Had one of those Falling Down moments recently while stuck in traffic? According to new research by the Business Council for Sustainable Development (BCSD), you’re not the only one – and a sizeable chunk of the disgruntled drivers out there are ready for change.


The ShapeNZ survey was commissioned by the Business Council to gauge public reaction to sustainable, congestion-busting solutions such as introducing “fast fee” lanes, whereby fees are charged to use a fast lane at peak times, but drivers carrying three passengers or more can use it free (and alternative free lanes would still be available).


The survey was conducted in April and May this year and weighted by age, gender, income, ethnicity, region and party vote to provide a representative sample of the New Zealand population.


Just over 11 percent of respondents said they’d pay to use the express lane, while the same number indicated they’d be happy to carpool. Nineteen percent said they’d switch to mostly using public transport. Already, that’s a hefty reduction in the volume of cars on the road – more than the ten percent less Paul Minett predicts would make a big difference.


The fast fee lanes are one of the “smart solutions” proposed to another serious challenge posed by the issue of increasing freight volumes on Auckland roads. According to the BCSD, we need to be looking at a much bigger picture. To keep the current rate of economic growth steady over the next three decades, the amount of freight needs to increase by around 75 per cent. 

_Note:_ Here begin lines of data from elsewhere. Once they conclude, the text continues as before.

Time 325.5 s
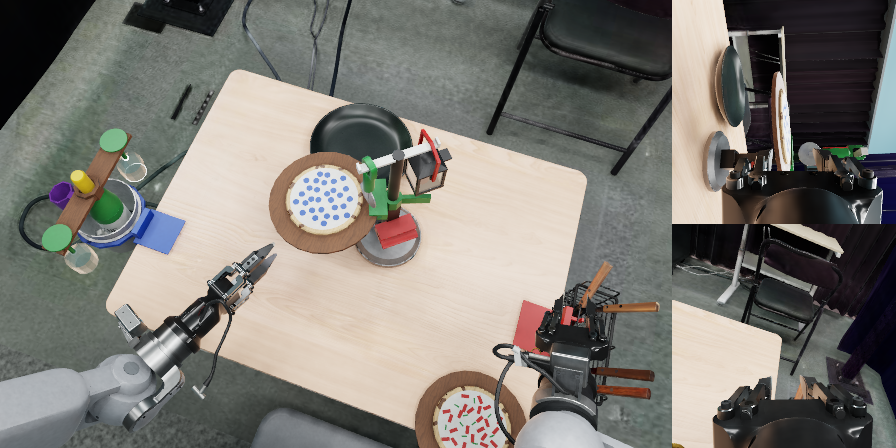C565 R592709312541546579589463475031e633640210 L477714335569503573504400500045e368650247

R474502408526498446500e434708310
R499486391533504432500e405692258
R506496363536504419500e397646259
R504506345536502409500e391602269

Oversized lorries on our roads are easy to find fault with, but the Freight Future report, released this April after two years in the making, reveals some humbling truths. The first is that New Zealand has the longest supply chain in the world. Our markets are all a long, long way away, most of them in a different hemisphere. A London or Hong Kong-based manufacturer can rely on hundreds of millions of customers within a 3000km radius – Auckland’s barely provide it with 25 million. To successfully sell our wares, we need to be super-efficient and cost-effective.

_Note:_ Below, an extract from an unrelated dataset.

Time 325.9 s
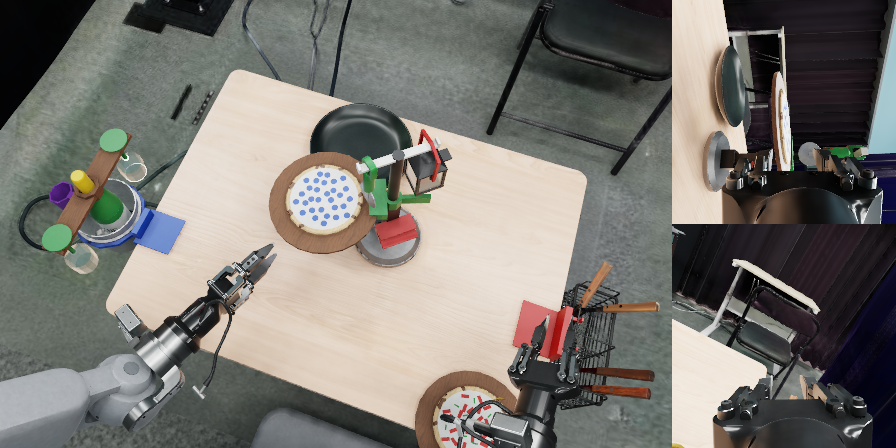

The report also predicts increasing demands from northern European buyers for sustainable supply chain performance will become a driver of freight infrastructure.


Aside from fast fee lanes, suggestions that have strong public support include spreading the peak by providing initiatives for more schools to operate “walking buses” to cut down on school runs (71 percent support); a faster broadband network to make working at home more realistic (70 percent), establishing freight hubs outside inner cities 
(76 percent) and a network of freight priority lanes between the golden triangle of Auckland, Hamilton and Tauranga that motorists can also use for a fee.

CONGESTION CHARGING

Touted recently by Mayor 
Len Brown as a possible solution to our traffic woes – has been successfully implemented in many cities around the world. Launched in February 2003, London’s scheme is one of the largest globally. A low emission zone was also implemented in February 2008 to identify high-polluting commercial fleet vehicles.

Siemens, which works with Transport for London to develop the traffic monitoring equipment, reports that over five years this has resulted in 21 per cent less four-wheeled traffic in the inner-city charging zone – and cut air pollution by 30 per cent. All net revenue (£148 million in 2009-10) is channelled into further improving transport in the English capital.



IBM designed a similar road-charge system for Stockholm with laser, camera and systems technology that automatically identifies and charges varying rates depending on the time of day. After its trial, the tech company reports traffic was down 25 percent overall, and public transport schedules were revamped to deal with lower congestion. Inner-city retailers experienced a six per cent jump in business. 
The scheme was formally adopted in 2007.